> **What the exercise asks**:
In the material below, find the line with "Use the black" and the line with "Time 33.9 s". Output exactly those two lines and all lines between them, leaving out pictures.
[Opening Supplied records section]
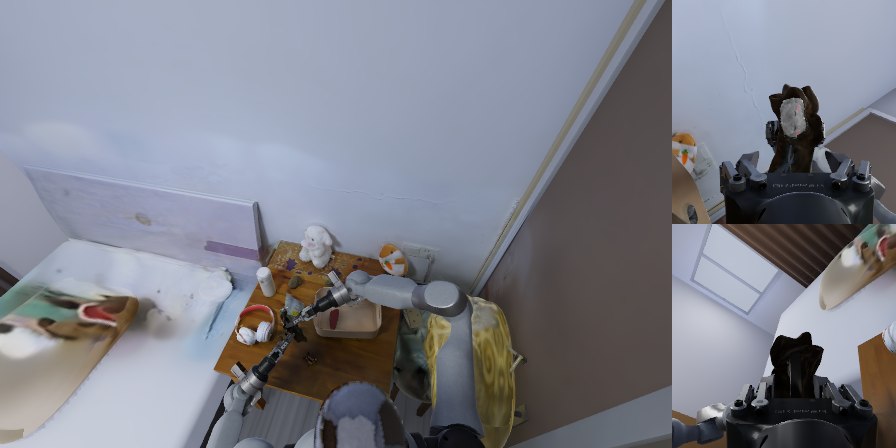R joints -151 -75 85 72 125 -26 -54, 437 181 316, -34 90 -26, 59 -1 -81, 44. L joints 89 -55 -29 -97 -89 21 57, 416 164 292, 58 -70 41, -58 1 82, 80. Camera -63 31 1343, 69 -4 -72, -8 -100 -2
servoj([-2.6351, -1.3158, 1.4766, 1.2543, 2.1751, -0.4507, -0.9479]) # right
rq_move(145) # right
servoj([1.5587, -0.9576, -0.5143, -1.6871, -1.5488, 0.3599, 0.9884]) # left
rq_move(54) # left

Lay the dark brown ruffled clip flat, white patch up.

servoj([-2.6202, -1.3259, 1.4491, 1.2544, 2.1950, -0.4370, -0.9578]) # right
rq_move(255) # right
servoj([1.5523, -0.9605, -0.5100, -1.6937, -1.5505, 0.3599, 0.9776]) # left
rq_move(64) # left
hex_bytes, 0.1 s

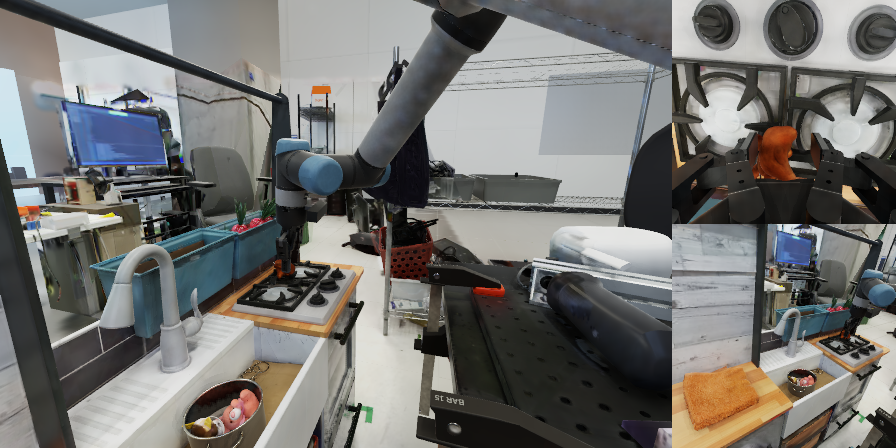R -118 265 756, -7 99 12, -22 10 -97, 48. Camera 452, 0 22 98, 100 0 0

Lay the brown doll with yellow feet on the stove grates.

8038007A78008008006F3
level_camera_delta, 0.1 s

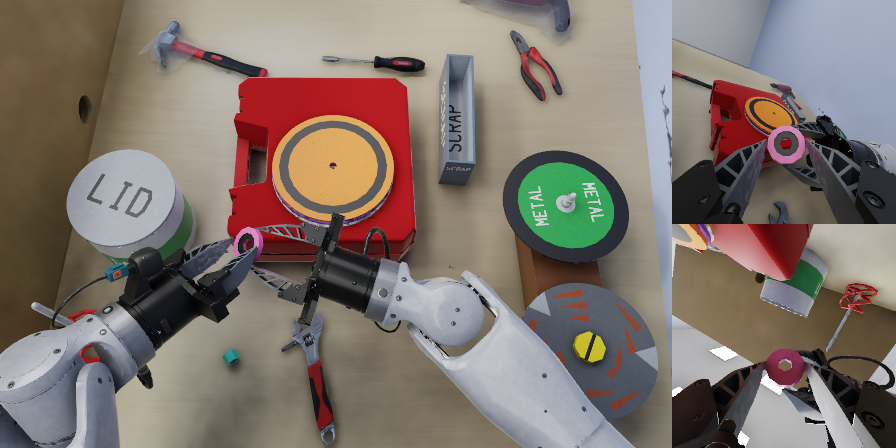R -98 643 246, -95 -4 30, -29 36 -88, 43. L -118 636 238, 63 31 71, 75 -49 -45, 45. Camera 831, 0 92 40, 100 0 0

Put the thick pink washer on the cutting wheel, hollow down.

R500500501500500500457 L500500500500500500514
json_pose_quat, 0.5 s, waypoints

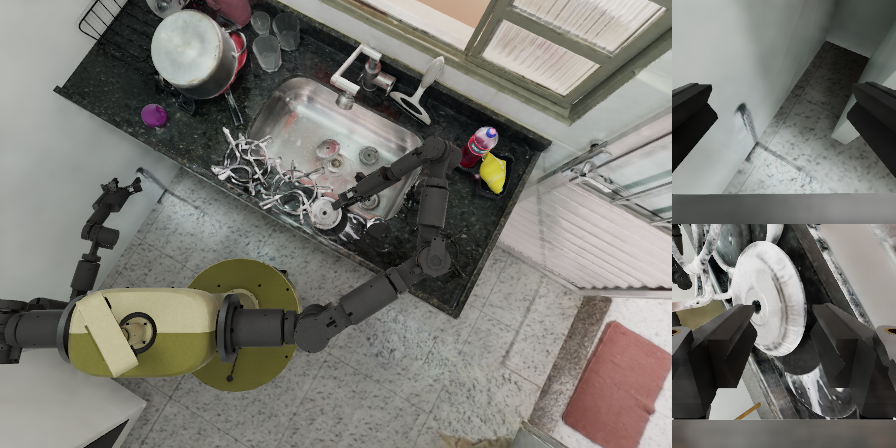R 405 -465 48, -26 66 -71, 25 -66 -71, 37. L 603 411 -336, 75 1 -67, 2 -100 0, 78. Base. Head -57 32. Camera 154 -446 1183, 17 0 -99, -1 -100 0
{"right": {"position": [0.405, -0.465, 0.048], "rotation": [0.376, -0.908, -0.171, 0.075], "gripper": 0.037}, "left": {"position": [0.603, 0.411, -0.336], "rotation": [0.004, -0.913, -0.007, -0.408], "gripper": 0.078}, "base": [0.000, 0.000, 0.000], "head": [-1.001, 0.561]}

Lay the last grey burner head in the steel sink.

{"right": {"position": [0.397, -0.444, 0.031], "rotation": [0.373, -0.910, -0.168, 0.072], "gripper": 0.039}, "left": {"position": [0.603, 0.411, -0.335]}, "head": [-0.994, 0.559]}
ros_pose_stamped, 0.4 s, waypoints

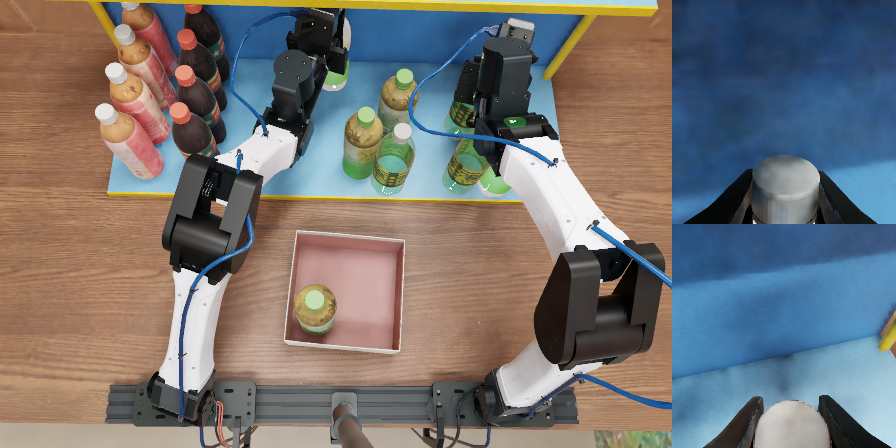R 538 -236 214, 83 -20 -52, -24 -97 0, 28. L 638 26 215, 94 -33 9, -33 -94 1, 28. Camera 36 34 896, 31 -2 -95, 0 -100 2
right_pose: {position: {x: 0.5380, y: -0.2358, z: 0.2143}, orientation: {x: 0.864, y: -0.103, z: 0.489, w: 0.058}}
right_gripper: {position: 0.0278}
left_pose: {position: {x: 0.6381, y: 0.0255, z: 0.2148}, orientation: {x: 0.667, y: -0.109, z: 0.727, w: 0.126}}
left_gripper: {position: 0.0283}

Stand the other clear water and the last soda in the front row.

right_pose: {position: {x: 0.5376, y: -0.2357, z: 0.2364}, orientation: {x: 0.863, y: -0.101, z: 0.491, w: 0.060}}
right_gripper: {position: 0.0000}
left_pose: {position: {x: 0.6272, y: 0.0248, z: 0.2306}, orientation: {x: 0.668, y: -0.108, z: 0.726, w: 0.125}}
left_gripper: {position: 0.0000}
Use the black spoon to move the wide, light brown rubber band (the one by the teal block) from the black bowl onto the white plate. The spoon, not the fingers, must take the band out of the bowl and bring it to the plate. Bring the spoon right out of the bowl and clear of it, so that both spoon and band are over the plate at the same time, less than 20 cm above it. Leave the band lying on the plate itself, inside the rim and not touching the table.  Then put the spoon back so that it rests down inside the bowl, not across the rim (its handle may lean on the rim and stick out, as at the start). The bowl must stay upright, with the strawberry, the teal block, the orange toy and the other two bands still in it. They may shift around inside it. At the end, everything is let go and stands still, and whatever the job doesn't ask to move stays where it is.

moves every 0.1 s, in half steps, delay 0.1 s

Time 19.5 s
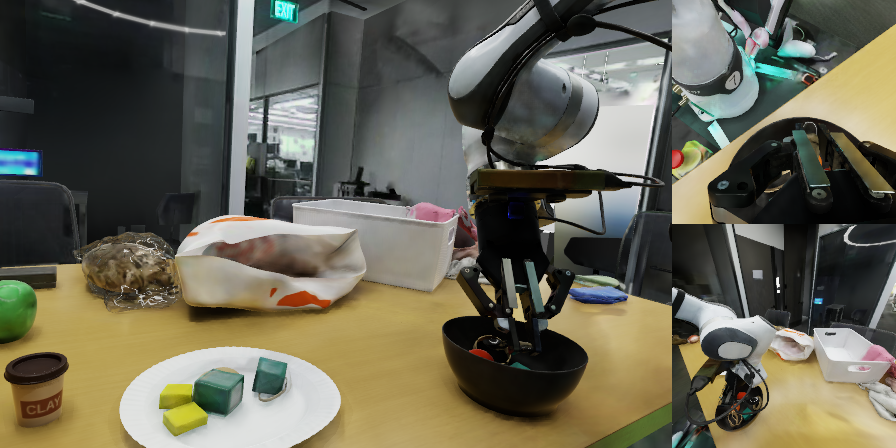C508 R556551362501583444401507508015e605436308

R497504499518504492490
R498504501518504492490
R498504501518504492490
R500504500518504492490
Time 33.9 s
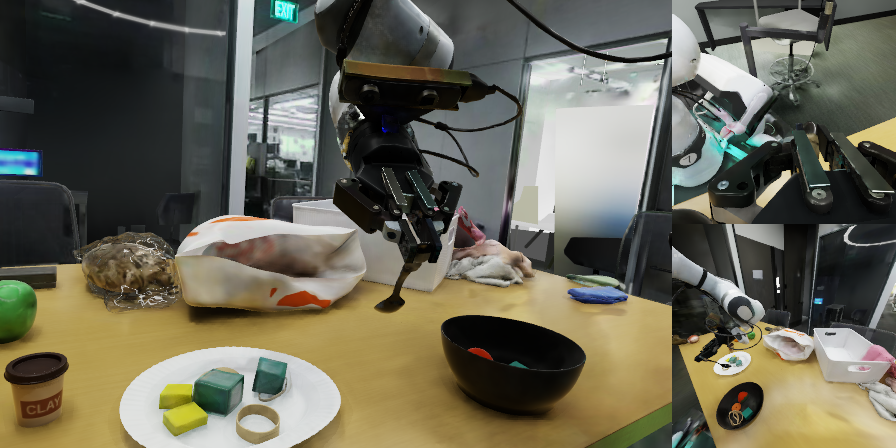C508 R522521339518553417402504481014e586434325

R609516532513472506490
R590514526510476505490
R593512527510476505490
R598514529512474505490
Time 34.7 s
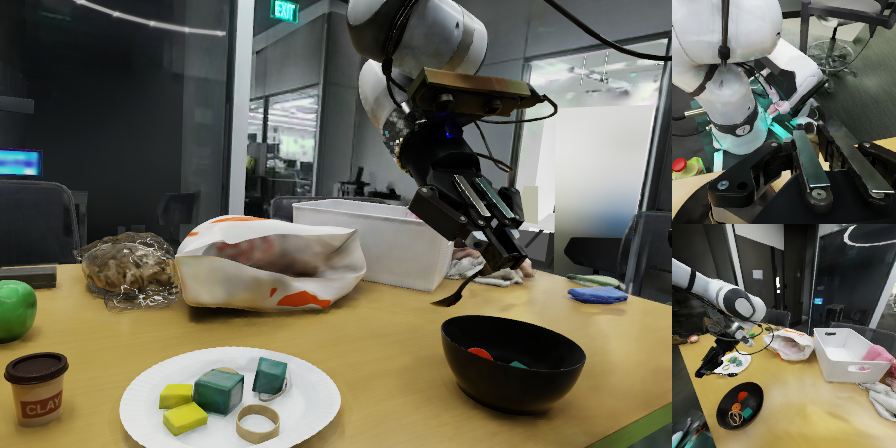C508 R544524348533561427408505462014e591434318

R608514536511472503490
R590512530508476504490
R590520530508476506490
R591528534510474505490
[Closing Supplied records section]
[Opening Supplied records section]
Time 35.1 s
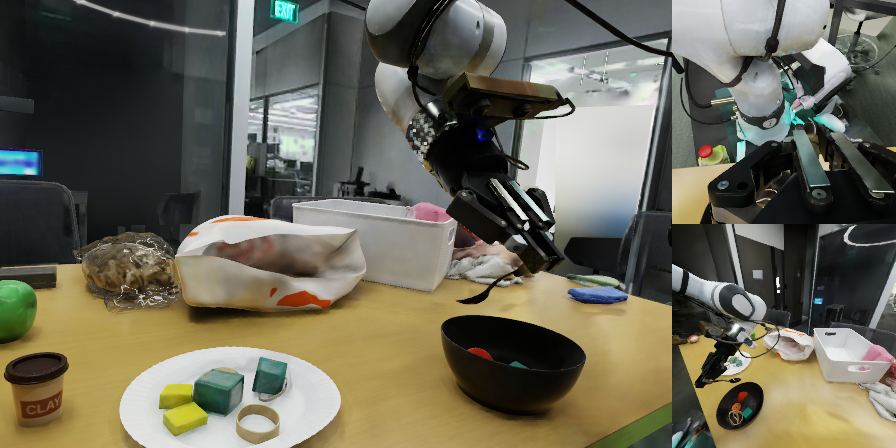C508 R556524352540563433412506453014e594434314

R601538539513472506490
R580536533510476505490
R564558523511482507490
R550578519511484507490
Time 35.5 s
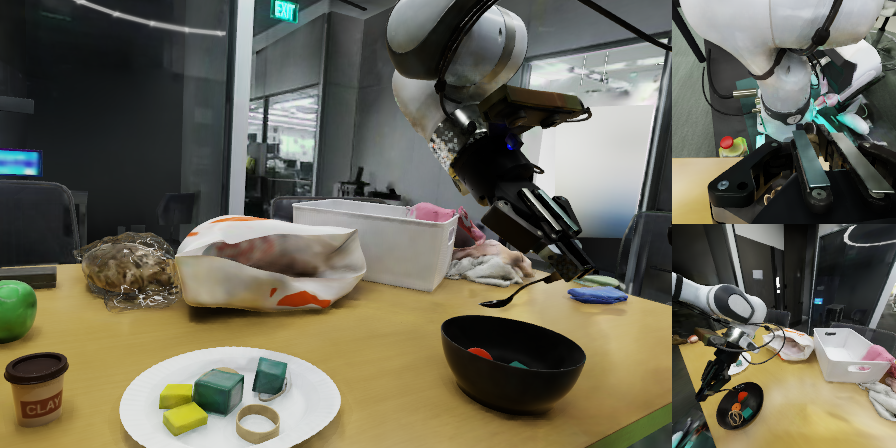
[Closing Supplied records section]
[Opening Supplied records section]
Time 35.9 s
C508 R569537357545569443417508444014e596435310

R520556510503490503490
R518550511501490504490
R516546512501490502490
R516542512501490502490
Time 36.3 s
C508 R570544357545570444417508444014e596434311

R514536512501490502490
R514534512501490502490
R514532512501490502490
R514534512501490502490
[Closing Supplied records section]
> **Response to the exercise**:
Use the black spoon to move the wide, light brown rubber band (the one by the teal block) from the black bowl onto the white plate. The spoon, not the fingers, must take the band out of the bowl and bring it to the plate. Bring the spoon right out of the bowl and clear of it, so that both spoon and band are over the plate at the same time, less than 20 cm above it. Leave the band lying on the plate itself, inside the rim and not touching the table.  Then put the spoon back so that it rests down inside the bowl, not across the rim (its handle may lean on the rim and stick out, as at the start). The bowl must stay upright, with the strawberry, the teal block, the orange toy and the other two bands still in it. They may shift around inside it. At the end, everything is let go and stands still, and whatever the job doesn't ask to move stays where it is.

moves every 0.1 s, in half steps, delay 0.1 s

Time 19.5 s
C508 R556551362501583444401507508015e605436308

R497504499518504492490
R498504501518504492490
R498504501518504492490
R500504500518504492490
Time 33.9 s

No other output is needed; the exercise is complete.